Que l'on en pense ce que l'on veut, après le départ des dragons, la Bête semble avoir remonté d'Aumont au mont Mouchet en repassant par la zone de ses premières attaques, puis en longeant l'Allier.

L'établissement au Mouchet
C'est la dernière période que j'étudie ici. Elle commence véritablement après le retour de la Bête dans le secteur du mont Mouchet : le 18 avril 1765 (réf. 2108). Elle s'achève après l'épisode des Chazes, où M. Antoine, porte-arquebuse du roi, abattra sa "Bête".

Il semble alors que le jeu du chat et de la souris est moins amusant : les dragons partis, il ne reste que les Denneval, qui seront ensuite relevés par M. Antoine. La Bête ne fait "plus que" 2 victimes par semaine en moyenne lorsque les Denneval chassent seuls, 1 après l'arrivée des chasseurs du roi. L'épicentre est clairement autour du mont Mouchet, il y restera jusqu'à la fin des attaques connues, en 1767.

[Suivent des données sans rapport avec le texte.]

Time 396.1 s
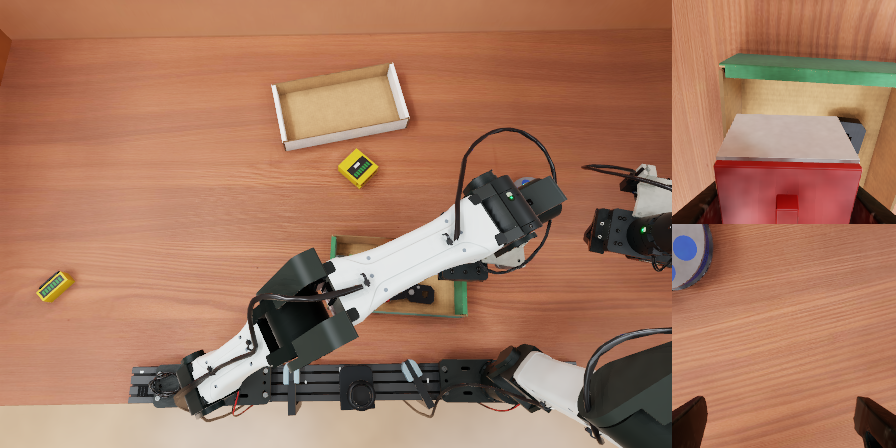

Fait à noter entre cette période et la précédente : c'est la première fois que la Bête "jeûne". Du 8 avril (réf. 2098) au 18 avril (réf. 2108), aucune attaque n'est recensée. La seconde période de "jeûne" se produira début juillet avec l'arrivée de M. Antoine dans la région : aucune attaque du 4 juillet (réf. 2184) au 22 juillet (réf. 2202).


Données statistiques
Autre document intéressant à étudier, la "pyramide des âges" des attaques. J'ai établi celle-ci à partir des témoignages suffisamment complets pour que l'on puisse connaître précisément le sexe de la victime et son âge.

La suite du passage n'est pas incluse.